Jogadores do Sporting têm base legal para rescindir por justa causa

Depois das agressões em Alcochete, o regime jurídico laboral desportivo e o próprio código de trabalho podem ser invocados pelos jogadores do Sporting para a resolução dos contratos por justa causa.

Os jogadores do Sporting podem rescindir o contrato de trabalho depois das agressões de que foram alvo na academia do Sporting? Os advogados contactados pelo ECO admitem essa possibilidade, com base no artigo 23º do “Regime jurídico do contrato de trabalho do praticante desportivo”, mas não só: também o artigo 394º do Código de Trabalho, que define as condições para a “justa causa da resolução”.

Para Mariana Caldeira Saravia, da SRS Advogados, o que estará em causa é precisamente o que decorre do artigo 394º, nº 2, alinea d) do Código de Trabalho, que determina a justa causa por “Falta culposa de condições de segurança e saúde no trabalho”. É o que resulta da invasão da Academia de Alcochete por cerca de 50 adeptos do Sporting, e que levou a agressões físicas a jogadores e ao próprio treinador Jorge Jesus, e que já terá dado até lugar à diversas detenções.

Existe um regime jurídico específico para os contratos laborais desportivos, a lei 54/2017, e que dá a possibilidade de resolução por justa causa, no artigo 23º. No seu nº 3, refere-se o “incumprimento contratual grave e culposo que torne praticamente impossível a subsistência da relação laboral desportiva”. Depois de semanas de pressão pública, já este fim de semana, com a derrota na Madeira e a impossibilidade de acesso à Liga dos Campeões, a revolta dos adeptos obrigou a polícia a fazer uma rede de segurança para proteger os jogadores. Mesmo assim, alguns chegaram a entrar no estacionamento de Alvalade e ameaçarem a sua integridade física. Mas este regime laboral desportivo também diz outra coisa. Logo no seu artigo 3º, refere-se: “Às relações emergentes do contrato de trabalho desportivo aplicam-se, subsidiariamente, as regras aplicáveis ao contrato de trabalho que sejam compatíveis com a sua especificidade”.

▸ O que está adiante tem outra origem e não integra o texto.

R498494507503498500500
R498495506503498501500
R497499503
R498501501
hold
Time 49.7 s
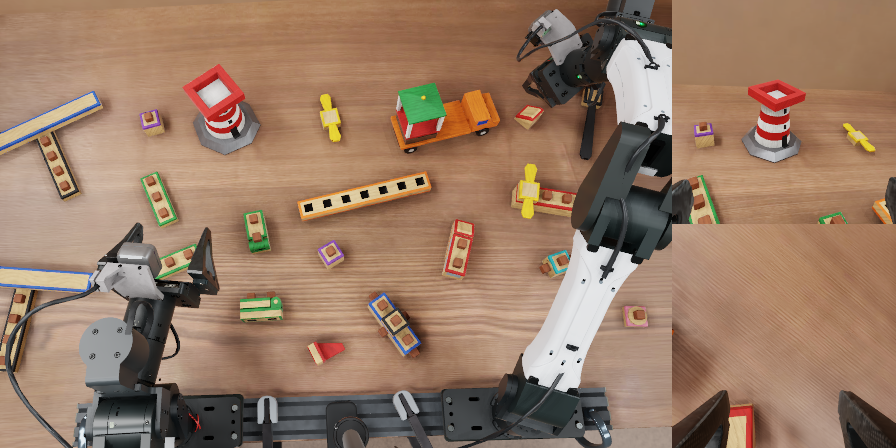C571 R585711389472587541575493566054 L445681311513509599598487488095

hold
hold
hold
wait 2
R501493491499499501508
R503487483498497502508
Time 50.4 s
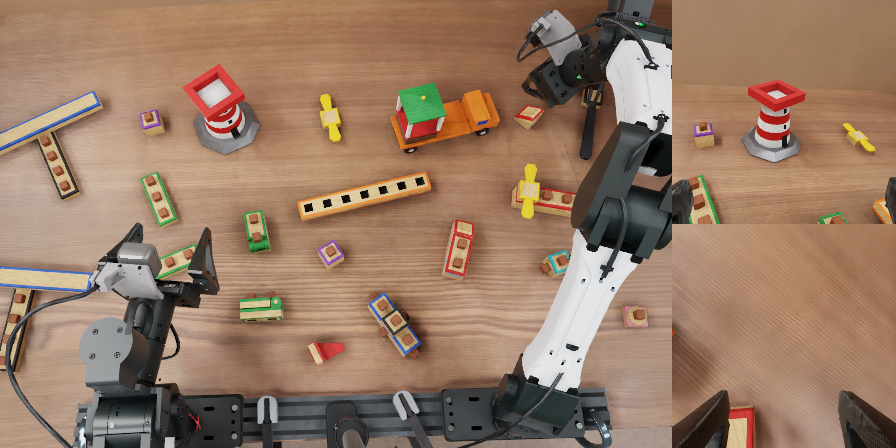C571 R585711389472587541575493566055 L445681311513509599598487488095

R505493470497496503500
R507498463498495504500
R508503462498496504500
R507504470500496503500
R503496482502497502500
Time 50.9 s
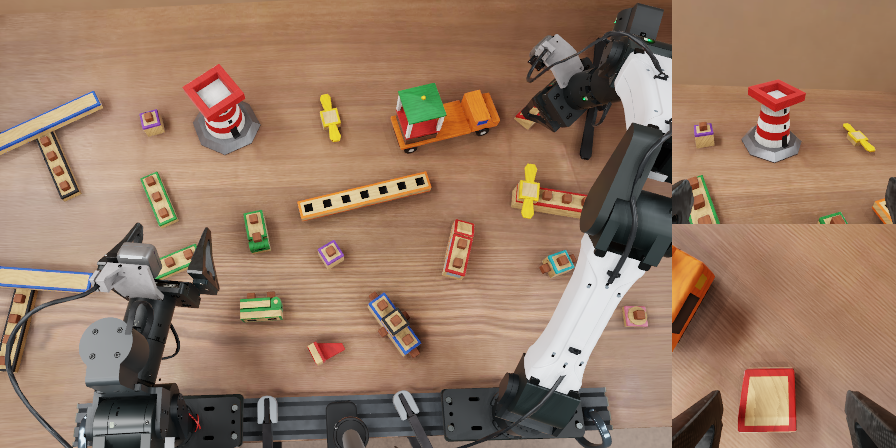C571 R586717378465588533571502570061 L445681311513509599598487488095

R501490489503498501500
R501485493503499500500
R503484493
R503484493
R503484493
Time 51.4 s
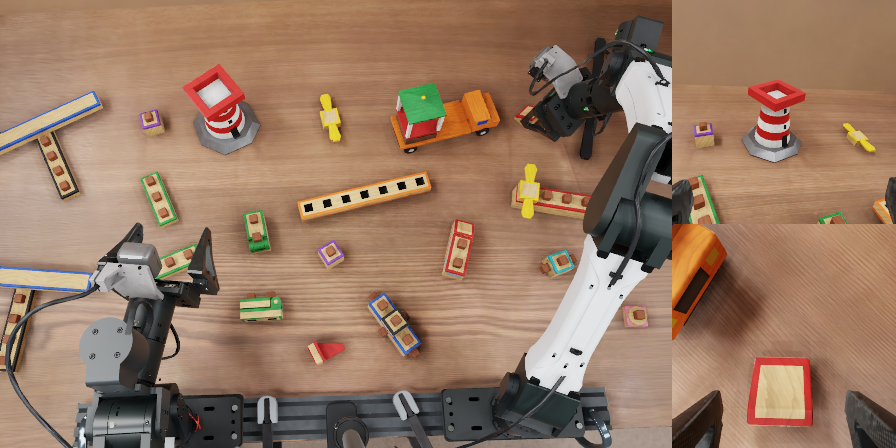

É aqui precisamente que entra o Código de Trabalho. Mariana Caldeira Saravia sublinha a importância, para este caso, do seu artigo 394º, e o número e alínea que referem especificamente a segurança no trabalho.

Um outro advogado especialista em direito laboral, que pediu o anonimato, considera “que há razões suficientemente fortes, e públicas, que permitem invocar a negligência da entidade patronal na defesa dos jogadores“. “As agressões foram dentro das instalações laborais do clube, é certo que não foi o presidente da SAD a agredir os jogadores ou outros funcionários. Mesmo assim, os jogadores poderão invocar algum tipo de incentivo por ato ou omissão“, acrescenta o mesmo advogado. Além disso, refere, no último domingo, a própria polícia impôs um dispositivo de segurança para a chegada dos jogadores a Alvalade, o que torna possível dizer que existia um risco previsível de segurança que a entidade patronal deveria ter acautelado”.

Outro especialista nesta área, contudo, reconhece a dificuldade em fazer a prova da responsabilidade direta da entidade patronal, a SAD do Sporting. Mas reconhece que a segurança dos trabalhadores pode ser invocada para justificar precisamente o que diz o referido artigo do Código do Trabalho e que, de facto, “torne praticamente impossível a subsistência da relação laboral desportiva”.

O Sporting emitiu um comunicado minutos depois das agressões em que repudia o que sucedeu mas, na comunicação social, correm já informações sobre a intenção dos jogadores em rescindirem os contratos de trabalho. O presidente chegou a Alcochete por volta das 18h30 desta terça-feira, mas ainda não se conhecem os desenvolvimentos deste dia.